2Profile of adverse reactions of rosuvastatin, based on data from clinical studies and widespread post-registration use.

3 Ezetimibe monotherapy. Adverse reactions observed in patients taking ezetimibe (n = 2396), and with a greater frequency than with placebo (n = 1159).

4Ezetimibe when taken with statin. Adverse reactions observed in patients taking ezetimibe and statin (n = 11 308), and with a greater frequency than when taking statin alone (n = 9361).

5 Additional adverse reactions observed with post-registration use of ezetimibe. Since these adverse events were identified on the basis of spontaneous messages, the frequency of these events is not known and cannot be calculated.

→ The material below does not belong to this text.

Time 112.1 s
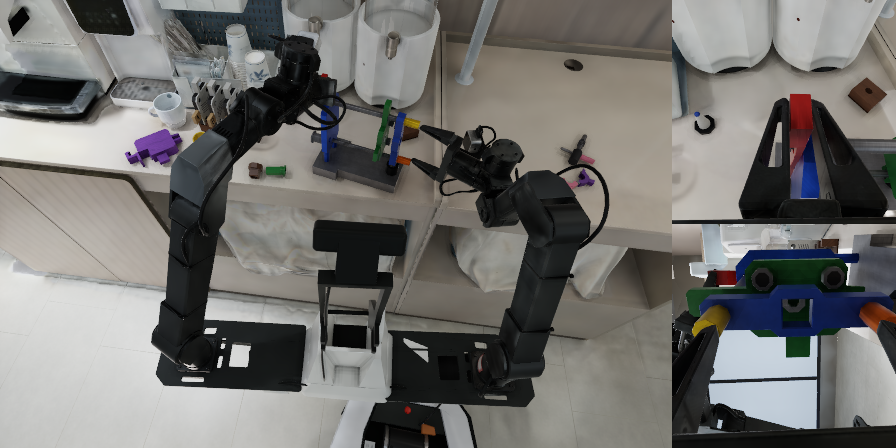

As with other HMG-CoA reductase inhibitors, the incidence of adverse drug reactions tends to be dose-dependent.

From the urinary system:

in patients treated with rosuvastatin, proteinuria was observed (determined by the rapid method), which was predominantly tubular in nature. A change in proteinuria with – / traces initially up to ++ and more was observed in 1% of patients at any given time when taken in doses of 10 mg and 20 mg and in about 3% of patients when taken in a dose of 40 mg. When taken at a dose of 20 mg, there was a slight increase in degree + proteinuria with an initial level of proteinuria – / traces. In most cases, proteinuria on its own passed or decreased with continued therapy. When analyzing data from clinical trials and the post-registration use of the drug, no causal relationship between proteinuria and acute or progressive kidney disease has been identified to date. In patients treated with rosuvastatin,

hematuria was noted according to clinical studies, the frequency of this phenomenon is low.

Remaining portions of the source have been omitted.